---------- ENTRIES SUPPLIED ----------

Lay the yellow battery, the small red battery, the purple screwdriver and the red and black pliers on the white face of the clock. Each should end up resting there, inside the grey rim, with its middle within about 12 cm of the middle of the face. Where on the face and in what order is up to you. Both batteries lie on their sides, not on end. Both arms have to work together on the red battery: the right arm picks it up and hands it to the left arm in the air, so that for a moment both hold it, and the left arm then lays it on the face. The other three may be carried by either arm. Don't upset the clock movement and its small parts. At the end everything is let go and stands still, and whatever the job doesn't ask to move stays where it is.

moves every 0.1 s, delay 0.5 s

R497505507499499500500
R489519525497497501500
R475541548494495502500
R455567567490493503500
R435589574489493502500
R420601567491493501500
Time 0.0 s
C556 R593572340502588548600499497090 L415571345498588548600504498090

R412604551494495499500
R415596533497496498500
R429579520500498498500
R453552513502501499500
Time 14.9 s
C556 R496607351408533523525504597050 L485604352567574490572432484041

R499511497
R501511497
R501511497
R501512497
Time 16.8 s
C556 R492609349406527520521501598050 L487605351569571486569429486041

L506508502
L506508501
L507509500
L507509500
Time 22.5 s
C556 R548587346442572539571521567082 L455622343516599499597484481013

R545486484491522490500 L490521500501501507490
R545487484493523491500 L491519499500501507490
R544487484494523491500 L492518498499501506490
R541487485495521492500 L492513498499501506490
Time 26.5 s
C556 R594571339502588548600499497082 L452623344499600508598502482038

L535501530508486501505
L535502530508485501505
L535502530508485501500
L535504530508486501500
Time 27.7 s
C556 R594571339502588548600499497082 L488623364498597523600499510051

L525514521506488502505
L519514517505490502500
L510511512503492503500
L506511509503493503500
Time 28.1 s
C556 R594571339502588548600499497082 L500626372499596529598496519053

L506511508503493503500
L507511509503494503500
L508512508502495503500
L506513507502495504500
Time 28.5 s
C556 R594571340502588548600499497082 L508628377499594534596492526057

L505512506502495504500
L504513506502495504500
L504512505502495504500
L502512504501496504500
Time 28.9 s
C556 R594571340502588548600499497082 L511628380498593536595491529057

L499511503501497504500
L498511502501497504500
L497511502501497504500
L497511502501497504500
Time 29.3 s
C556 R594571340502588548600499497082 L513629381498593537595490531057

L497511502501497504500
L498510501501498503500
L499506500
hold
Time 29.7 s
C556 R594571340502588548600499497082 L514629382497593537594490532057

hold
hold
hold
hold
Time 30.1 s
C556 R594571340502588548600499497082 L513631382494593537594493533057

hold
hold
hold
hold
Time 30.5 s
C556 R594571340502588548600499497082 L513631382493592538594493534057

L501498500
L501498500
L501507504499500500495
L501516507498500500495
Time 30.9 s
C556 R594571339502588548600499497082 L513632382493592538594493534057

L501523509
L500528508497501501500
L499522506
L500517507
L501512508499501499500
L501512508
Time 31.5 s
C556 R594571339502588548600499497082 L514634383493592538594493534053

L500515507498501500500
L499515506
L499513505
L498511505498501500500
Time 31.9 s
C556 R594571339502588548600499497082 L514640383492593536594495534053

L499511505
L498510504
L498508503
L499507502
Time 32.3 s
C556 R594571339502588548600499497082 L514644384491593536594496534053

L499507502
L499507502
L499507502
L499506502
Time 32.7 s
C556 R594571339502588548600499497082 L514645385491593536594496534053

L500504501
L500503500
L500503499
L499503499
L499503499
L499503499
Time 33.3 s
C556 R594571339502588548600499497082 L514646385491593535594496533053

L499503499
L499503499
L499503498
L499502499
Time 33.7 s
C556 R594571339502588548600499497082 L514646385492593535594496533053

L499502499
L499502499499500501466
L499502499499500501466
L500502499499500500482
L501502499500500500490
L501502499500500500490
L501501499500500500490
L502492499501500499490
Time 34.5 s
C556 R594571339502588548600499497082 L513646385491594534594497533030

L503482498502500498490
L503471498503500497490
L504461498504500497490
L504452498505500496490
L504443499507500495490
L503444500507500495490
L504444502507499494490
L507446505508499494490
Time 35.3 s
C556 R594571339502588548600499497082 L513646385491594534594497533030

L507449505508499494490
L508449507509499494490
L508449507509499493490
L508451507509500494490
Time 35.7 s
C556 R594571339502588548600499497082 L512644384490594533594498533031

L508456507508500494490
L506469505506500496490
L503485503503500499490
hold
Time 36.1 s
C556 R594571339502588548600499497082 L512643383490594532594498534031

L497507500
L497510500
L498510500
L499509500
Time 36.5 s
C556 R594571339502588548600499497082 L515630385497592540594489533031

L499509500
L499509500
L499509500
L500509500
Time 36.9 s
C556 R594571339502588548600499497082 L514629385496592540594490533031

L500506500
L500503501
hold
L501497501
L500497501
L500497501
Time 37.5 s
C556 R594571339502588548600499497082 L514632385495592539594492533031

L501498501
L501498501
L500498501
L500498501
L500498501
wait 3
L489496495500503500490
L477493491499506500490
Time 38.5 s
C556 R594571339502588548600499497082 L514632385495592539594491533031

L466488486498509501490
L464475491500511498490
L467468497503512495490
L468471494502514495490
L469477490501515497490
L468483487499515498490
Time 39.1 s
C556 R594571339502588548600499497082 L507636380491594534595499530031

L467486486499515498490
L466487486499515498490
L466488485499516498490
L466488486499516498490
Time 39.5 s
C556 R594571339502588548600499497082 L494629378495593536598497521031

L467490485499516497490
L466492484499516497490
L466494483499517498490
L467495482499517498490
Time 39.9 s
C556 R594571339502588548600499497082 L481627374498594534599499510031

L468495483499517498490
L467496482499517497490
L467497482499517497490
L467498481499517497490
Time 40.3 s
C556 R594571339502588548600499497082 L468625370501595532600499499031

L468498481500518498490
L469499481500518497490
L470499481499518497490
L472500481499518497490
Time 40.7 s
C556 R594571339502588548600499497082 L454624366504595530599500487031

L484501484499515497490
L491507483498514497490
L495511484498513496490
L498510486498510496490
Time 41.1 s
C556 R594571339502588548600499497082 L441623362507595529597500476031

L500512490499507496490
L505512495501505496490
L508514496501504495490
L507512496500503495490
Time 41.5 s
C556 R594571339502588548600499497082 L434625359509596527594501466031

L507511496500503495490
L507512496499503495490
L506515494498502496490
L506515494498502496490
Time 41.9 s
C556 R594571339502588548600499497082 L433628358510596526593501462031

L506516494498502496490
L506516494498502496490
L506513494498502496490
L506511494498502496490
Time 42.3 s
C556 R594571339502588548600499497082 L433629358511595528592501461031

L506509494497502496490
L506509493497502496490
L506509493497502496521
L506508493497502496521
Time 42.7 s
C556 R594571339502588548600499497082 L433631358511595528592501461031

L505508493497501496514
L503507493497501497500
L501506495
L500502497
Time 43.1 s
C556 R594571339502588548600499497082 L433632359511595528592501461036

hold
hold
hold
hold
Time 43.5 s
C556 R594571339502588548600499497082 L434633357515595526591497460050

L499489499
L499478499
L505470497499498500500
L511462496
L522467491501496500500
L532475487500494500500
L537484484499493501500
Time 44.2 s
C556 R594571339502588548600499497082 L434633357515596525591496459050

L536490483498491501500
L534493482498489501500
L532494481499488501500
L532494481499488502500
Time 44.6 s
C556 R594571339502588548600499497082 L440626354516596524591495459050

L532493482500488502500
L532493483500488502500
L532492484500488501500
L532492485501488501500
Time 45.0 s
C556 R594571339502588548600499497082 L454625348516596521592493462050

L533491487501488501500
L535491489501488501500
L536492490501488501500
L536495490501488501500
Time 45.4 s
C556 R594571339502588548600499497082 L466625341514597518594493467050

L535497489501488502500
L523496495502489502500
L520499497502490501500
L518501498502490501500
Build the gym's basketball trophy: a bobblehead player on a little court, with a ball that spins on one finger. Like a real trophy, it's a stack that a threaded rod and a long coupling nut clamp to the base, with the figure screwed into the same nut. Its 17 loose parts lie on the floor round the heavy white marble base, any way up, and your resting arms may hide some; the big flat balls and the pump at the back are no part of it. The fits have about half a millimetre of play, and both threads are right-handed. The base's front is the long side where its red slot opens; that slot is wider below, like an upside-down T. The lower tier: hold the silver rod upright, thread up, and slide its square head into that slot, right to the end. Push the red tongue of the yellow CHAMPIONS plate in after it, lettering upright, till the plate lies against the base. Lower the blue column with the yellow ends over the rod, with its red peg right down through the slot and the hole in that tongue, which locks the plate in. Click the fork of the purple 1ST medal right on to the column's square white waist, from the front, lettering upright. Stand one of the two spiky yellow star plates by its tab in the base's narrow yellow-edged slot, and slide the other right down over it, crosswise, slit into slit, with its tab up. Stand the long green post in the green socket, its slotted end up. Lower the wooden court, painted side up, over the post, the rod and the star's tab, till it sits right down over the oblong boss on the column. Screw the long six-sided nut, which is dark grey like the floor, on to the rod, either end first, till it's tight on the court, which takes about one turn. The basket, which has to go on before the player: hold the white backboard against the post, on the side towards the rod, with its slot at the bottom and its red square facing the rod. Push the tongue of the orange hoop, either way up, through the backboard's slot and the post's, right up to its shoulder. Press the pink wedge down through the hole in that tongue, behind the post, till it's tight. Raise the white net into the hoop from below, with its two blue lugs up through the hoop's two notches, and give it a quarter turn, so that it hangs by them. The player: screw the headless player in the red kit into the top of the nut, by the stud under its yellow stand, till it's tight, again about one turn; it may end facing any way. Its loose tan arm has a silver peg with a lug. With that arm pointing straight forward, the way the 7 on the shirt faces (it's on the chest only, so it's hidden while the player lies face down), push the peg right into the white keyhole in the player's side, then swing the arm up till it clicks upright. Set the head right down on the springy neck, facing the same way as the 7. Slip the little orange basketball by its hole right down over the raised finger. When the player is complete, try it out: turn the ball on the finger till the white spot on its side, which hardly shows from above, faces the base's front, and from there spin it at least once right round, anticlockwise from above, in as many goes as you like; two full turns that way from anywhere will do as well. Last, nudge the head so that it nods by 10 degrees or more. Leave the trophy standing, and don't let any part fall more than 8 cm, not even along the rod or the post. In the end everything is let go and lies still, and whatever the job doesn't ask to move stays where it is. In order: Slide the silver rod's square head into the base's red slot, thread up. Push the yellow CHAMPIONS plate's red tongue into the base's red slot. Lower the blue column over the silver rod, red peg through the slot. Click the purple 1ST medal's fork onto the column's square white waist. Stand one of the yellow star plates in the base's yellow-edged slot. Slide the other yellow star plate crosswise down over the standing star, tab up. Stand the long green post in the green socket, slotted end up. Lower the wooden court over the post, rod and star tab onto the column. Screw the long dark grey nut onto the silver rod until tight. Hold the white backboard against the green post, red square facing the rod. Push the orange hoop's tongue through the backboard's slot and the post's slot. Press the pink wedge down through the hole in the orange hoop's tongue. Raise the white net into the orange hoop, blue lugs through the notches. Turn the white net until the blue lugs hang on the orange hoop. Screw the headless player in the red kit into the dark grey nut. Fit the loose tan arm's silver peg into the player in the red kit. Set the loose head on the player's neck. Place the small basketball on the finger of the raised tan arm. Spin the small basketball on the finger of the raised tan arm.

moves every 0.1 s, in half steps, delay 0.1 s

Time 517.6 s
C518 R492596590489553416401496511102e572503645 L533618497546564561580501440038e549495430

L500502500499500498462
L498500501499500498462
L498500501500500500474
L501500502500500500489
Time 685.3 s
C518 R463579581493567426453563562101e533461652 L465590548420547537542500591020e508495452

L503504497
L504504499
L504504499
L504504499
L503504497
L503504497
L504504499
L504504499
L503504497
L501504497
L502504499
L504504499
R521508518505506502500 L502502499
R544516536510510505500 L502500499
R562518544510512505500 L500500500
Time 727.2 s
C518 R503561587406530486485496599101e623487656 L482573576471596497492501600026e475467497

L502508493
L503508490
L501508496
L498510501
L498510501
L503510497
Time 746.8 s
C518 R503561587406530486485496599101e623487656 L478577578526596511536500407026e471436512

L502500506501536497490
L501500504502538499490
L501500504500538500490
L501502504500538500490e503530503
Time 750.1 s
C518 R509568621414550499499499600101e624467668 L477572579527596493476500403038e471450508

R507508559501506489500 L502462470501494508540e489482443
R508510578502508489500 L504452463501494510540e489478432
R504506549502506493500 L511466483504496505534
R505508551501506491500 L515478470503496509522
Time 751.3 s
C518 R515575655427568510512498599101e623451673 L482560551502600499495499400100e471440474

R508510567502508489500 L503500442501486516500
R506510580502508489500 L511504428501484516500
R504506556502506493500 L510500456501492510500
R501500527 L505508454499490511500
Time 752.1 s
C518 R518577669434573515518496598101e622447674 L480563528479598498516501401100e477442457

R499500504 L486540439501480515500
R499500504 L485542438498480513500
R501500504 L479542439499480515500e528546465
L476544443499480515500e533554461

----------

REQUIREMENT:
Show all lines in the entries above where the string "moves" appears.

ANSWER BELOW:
moves every 0.1 s, delay 0.5 s
moves every 0.1 s, in half steps, delay 0.1 s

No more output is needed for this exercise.